Using the formula for the differentiated geometric series (and the fact that with our choice of $z$ we have $\vert\frac{z}{\omega}\vert<1$ for all $\omega \neq 0$), one shows $$\sum_{\omega\neq 0 }\sum_{n=1}^{\infty}\frac{(n+1)}{\vert \omega \vert ^{n+2}}\cdot \vert z\vert ^n=\sum_{\omega\neq 0}\Big(\frac{1}{(\vert \omega \vert-\vert z \vert)^2}-\frac{1}{\vert \omega \vert^2}\Big).$$ The right-hand side is a convergent series.

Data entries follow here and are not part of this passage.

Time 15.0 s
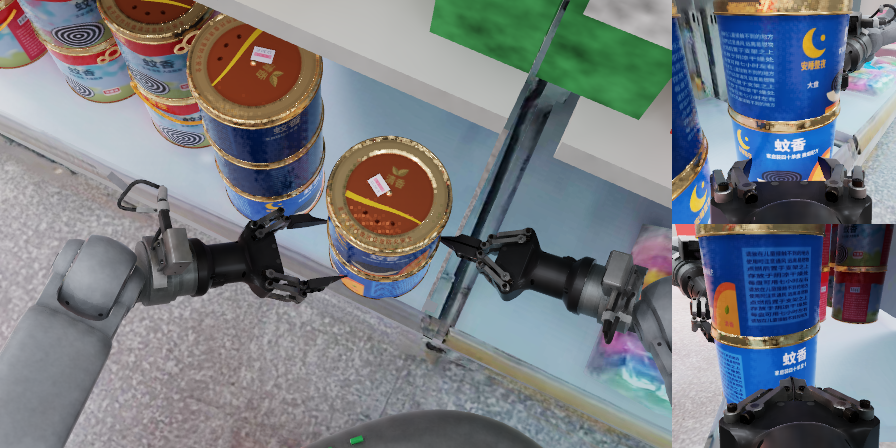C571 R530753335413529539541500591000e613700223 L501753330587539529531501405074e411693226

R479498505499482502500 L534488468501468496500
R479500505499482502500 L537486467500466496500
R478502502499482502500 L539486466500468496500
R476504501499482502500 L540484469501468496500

This can be established by using the absolute convergence of the Eisenstein series $\sum_{\omega \neq 0}\frac{1}{\omega^3}$ as follows:
Let $\omega \in \Omega \setminus \{0\}$ and $0<\vert z \vert \leq \frac{\vert \omega \vert}{2}$. First, note that $$\frac{1}{(\vert z \vert -\vert \omega \vert)^2}-\frac{1}{\vert \omega \vert ^2}=\frac{2\vert z \vert \vert \omega \vert - \vert z \vert ^2}{(\vert z \vert - \vert \omega \vert)^2\vert \omega \vert ^2}.$$ Additionally, we then have $$(\vert z \vert - \vert \omega \vert)^2\vert \omega \vert ^2= (\vert \omega \vert - \vert z \vert)^2\vert \omega \vert ^2\geq \frac{\vert \omega \vert ^4}{4}.$$ By the triangle inequality $$2\vert z \vert \vert \omega \vert -\vert z\vert^2 \leq \big\vert 2\vert z \vert \vert \omega \vert -\vert z\vert^2\big\vert \leq 2\vert z \vert \vert \omega \vert +\vert z\vert^2\leq \frac{5}{2}\vert z \vert \vert \omega \vert.$$ Thus, we have $$\sum_{\vert \omega \vert \geq 2\vert z \vert} \Big(\frac{1}{(\vert \omega \vert-\vert z \vert)^2}-\frac{1}{\vert \omega \vert^2}\Big)\leq 10\vert z \vert \sum_{\vert \omega \vert \geq 2\vert z \vert} \frac{1}{\vert \omega \vert^3}.$$ Since the Eisenstein series $\sum_{\omega \neq 0}\frac{1}{\omega^3}$ converges absolutely, this shows $$\sum_{\vert \omega \vert \geq 2\vert z \vert} \Big(\frac{1}{(\vert \omega \vert-\vert z \vert)^2}-\frac{1}{\vert \omega \vert^2}\Big)<\infty.$$
Finally, note that
$$\sum_{\omega \neq 0} \Big(\frac{1}{(\vert \omega \vert-\vert z \vert)^2}-\frac{1}{\vert \omega \vert^2}\Big)= \sum_{0<\vert \omega \vert < 2\vert z \vert} \Big(\frac{1}{(\vert \omega \vert-\vert z \vert)^2}-\frac{1}{\vert \omega \vert^2}\Big)+ \sum_{\vert \omega \vert \geq 2\vert z \vert} \Big(\frac{1}{(\vert \omega \vert-\vert z \vert)^2}-\frac{1}{\vert \omega \vert^2}\Big).$$ The first sum is finite, while the second converges, as we have shown.